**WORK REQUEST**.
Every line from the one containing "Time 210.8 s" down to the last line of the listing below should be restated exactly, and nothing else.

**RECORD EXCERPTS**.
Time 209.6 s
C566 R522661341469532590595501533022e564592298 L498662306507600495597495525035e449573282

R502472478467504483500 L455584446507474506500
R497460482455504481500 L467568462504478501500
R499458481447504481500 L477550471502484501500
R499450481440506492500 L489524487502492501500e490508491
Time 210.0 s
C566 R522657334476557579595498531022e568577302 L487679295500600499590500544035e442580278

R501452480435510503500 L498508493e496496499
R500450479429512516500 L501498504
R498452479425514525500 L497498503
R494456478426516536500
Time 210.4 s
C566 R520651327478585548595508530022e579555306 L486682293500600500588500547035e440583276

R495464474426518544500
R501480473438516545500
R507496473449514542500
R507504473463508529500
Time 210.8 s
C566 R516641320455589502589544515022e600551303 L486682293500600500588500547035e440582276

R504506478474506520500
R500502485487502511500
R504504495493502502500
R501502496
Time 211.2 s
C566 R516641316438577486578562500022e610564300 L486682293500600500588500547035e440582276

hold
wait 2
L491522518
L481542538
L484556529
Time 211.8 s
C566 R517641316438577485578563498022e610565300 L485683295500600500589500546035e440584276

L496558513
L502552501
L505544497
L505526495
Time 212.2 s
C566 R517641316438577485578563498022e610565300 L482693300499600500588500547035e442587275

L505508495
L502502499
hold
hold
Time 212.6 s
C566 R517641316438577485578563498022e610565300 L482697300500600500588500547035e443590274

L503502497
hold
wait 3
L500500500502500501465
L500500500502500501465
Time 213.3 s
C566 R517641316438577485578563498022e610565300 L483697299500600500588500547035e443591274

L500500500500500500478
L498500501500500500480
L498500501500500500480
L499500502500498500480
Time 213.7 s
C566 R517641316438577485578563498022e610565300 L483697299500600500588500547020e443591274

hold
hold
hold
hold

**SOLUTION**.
Time 210.8 s
C566 R516641320455589502589544515022e600551303 L486682293500600500588500547035e440582276

R504506478474506520500
R500502485487502511500
R504504495493502502500
R501502496
Time 211.2 s
C566 R516641316438577486578562500022e610564300 L486682293500600500588500547035e440582276

hold
wait 2
L491522518
L481542538
L484556529
Time 211.8 s
C566 R517641316438577485578563498022e610565300 L485683295500600500589500546035e440584276

L496558513
L502552501
L505544497
L505526495
Time 212.2 s
C566 R517641316438577485578563498022e610565300 L482693300499600500588500547035e442587275

L505508495
L502502499
hold
hold
Time 212.6 s
C566 R517641316438577485578563498022e610565300 L482697300500600500588500547035e443590274

L503502497
hold
wait 3
L500500500502500501465
L500500500502500501465
Time 213.3 s
C566 R517641316438577485578563498022e610565300 L483697299500600500588500547035e443591274

L500500500500500500478
L498500501500500500480
L498500501500500500480
L499500502500498500480
Time 213.7 s
C566 R517641316438577485578563498022e610565300 L483697299500600500588500547020e443591274

hold
hold
hold
hold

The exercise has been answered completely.